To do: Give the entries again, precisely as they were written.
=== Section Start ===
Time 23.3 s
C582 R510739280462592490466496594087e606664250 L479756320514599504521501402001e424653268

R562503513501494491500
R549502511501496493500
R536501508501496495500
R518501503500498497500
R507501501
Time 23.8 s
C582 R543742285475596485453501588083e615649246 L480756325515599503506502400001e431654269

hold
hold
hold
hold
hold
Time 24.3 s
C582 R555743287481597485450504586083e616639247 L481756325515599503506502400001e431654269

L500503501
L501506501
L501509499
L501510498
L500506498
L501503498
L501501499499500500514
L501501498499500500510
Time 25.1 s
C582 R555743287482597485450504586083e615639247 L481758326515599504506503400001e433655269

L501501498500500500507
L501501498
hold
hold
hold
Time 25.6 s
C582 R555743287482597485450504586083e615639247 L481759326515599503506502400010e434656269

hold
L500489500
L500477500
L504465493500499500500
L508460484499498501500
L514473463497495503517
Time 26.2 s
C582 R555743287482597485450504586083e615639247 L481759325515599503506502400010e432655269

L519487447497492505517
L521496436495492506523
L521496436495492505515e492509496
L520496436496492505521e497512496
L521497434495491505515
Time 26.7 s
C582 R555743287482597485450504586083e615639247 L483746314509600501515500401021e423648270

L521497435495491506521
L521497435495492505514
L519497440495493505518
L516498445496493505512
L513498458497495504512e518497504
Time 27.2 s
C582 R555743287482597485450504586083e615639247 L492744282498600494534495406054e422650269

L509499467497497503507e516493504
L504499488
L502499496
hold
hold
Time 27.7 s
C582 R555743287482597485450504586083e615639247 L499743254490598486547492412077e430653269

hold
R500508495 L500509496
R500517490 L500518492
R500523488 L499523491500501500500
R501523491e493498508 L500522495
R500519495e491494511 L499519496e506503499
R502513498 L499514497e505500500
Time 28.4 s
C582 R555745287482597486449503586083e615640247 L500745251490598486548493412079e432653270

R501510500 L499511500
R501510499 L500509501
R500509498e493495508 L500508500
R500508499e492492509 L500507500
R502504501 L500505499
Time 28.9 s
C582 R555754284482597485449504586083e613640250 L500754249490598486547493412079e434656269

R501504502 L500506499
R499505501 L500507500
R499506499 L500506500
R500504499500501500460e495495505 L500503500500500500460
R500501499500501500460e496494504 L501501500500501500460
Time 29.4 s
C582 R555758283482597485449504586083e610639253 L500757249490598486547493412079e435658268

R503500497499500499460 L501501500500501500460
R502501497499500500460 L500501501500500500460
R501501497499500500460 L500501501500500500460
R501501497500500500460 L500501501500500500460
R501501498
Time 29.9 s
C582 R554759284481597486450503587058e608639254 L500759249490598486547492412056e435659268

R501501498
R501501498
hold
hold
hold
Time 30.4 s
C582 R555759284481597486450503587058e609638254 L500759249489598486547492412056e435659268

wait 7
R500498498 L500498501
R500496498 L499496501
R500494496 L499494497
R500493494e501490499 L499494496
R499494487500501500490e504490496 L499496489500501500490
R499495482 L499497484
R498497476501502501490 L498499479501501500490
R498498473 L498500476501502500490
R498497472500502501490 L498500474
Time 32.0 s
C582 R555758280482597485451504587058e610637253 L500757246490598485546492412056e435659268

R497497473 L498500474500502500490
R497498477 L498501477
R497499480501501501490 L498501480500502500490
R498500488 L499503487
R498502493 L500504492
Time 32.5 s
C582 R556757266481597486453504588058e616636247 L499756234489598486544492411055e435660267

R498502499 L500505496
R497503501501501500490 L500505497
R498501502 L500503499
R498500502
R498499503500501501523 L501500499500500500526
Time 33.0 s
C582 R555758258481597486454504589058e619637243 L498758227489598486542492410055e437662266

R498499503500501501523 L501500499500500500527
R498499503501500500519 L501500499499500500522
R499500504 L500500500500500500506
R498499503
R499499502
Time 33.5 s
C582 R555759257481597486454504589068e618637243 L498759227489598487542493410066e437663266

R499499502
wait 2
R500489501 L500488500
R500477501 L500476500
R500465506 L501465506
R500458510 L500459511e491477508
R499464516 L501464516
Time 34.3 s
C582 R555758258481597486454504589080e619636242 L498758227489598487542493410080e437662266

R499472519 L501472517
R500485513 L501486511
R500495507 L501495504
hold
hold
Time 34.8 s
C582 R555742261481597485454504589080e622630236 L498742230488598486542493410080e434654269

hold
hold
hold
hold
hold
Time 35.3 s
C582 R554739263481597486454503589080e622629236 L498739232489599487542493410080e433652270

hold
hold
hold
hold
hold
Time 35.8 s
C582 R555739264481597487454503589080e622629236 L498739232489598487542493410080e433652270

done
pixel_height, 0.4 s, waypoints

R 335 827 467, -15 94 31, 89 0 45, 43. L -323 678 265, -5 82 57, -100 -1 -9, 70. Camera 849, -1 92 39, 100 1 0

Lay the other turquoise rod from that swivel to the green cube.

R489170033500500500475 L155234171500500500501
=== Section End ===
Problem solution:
Time 23.3 s
C582 R510739280462592490466496594087e606664250 L479756320514599504521501402001e424653268

R562503513501494491500
R549502511501496493500
R536501508501496495500
R518501503500498497500
R507501501
Time 23.8 s
C582 R543742285475596485453501588083e615649246 L480756325515599503506502400001e431654269

hold
hold
hold
hold
hold
Time 24.3 s
C582 R555743287481597485450504586083e616639247 L481756325515599503506502400001e431654269

L500503501
L501506501
L501509499
L501510498
L500506498
L501503498
L501501499499500500514
L501501498499500500510
Time 25.1 s
C582 R555743287482597485450504586083e615639247 L481758326515599504506503400001e433655269

L501501498500500500507
L501501498
hold
hold
hold
Time 25.6 s
C582 R555743287482597485450504586083e615639247 L481759326515599503506502400010e434656269

hold
L500489500
L500477500
L504465493500499500500
L508460484499498501500
L514473463497495503517
Time 26.2 s
C582 R555743287482597485450504586083e615639247 L481759325515599503506502400010e432655269

L519487447497492505517
L521496436495492506523
L521496436495492505515e492509496
L520496436496492505521e497512496
L521497434495491505515
Time 26.7 s
C582 R555743287482597485450504586083e615639247 L483746314509600501515500401021e423648270

L521497435495491506521
L521497435495492505514
L519497440495493505518
L516498445496493505512
L513498458497495504512e518497504
Time 27.2 s
C582 R555743287482597485450504586083e615639247 L492744282498600494534495406054e422650269

L509499467497497503507e516493504
L504499488
L502499496
hold
hold
Time 27.7 s
C582 R555743287482597485450504586083e615639247 L499743254490598486547492412077e430653269

hold
R500508495 L500509496
R500517490 L500518492
R500523488 L499523491500501500500
R501523491e493498508 L500522495
R500519495e491494511 L499519496e506503499
R502513498 L499514497e505500500
Time 28.4 s
C582 R555745287482597486449503586083e615640247 L500745251490598486548493412079e432653270

R501510500 L499511500
R501510499 L500509501
R500509498e493495508 L500508500
R500508499e492492509 L500507500
R502504501 L500505499
Time 28.9 s
C582 R555754284482597485449504586083e613640250 L500754249490598486547493412079e434656269

R501504502 L500506499
R499505501 L500507500
R499506499 L500506500
R500504499500501500460e495495505 L500503500500500500460
R500501499500501500460e496494504 L501501500500501500460
Time 29.4 s
C582 R555758283482597485449504586083e610639253 L500757249490598486547493412079e435658268

R503500497499500499460 L501501500500501500460
R502501497499500500460 L500501501500500500460
R501501497499500500460 L500501501500500500460
R501501497500500500460 L500501501500500500460
R501501498
Time 29.9 s
C582 R554759284481597486450503587058e608639254 L500759249490598486547492412056e435659268

R501501498
R501501498
hold
hold
hold
Time 30.4 s
C582 R555759284481597486450503587058e609638254 L500759249489598486547492412056e435659268

wait 7
R500498498 L500498501
R500496498 L499496501
R500494496 L499494497
R500493494e501490499 L499494496
R499494487500501500490e504490496 L499496489500501500490
R499495482 L499497484
R498497476501502501490 L498499479501501500490
R498498473 L498500476501502500490
R498497472500502501490 L498500474
Time 32.0 s
C582 R555758280482597485451504587058e610637253 L500757246490598485546492412056e435659268

R497497473 L498500474500502500490
R497498477 L498501477
R497499480501501501490 L498501480500502500490
R498500488 L499503487
R498502493 L500504492
Time 32.5 s
C582 R556757266481597486453504588058e616636247 L499756234489598486544492411055e435660267

R498502499 L500505496
R497503501501501500490 L500505497
R498501502 L500503499
R498500502
R498499503500501501523 L501500499500500500526
Time 33.0 s
C582 R555758258481597486454504589058e619637243 L498758227489598486542492410055e437662266

R498499503500501501523 L501500499500500500527
R498499503501500500519 L501500499499500500522
R499500504 L500500500500500500506
R498499503
R499499502
Time 33.5 s
C582 R555759257481597486454504589068e618637243 L498759227489598487542493410066e437663266

R499499502
wait 2
R500489501 L500488500
R500477501 L500476500
R500465506 L501465506
R500458510 L500459511e491477508
R499464516 L501464516
Time 34.3 s
C582 R555758258481597486454504589080e619636242 L498758227489598487542493410080e437662266

R499472519 L501472517
R500485513 L501486511
R500495507 L501495504
hold
hold
Time 34.8 s
C582 R555742261481597485454504589080e622630236 L498742230488598486542493410080e434654269

hold
hold
hold
hold
hold
Time 35.3 s
C582 R554739263481597486454503589080e622629236 L498739232489599487542493410080e433652270

hold
hold
hold
hold
hold
Time 35.8 s
C582 R555739264481597487454503589080e622629236 L498739232489598487542493410080e433652270

done
pixel_height, 0.4 s, waypoints

R 335 827 467, -15 94 31, 89 0 45, 43. L -323 678 265, -5 82 57, -100 -1 -9, 70. Camera 849, -1 92 39, 100 1 0

Lay the other turquoise rod from that swivel to the green cube.

R489170033500500500475 L155234171500500500501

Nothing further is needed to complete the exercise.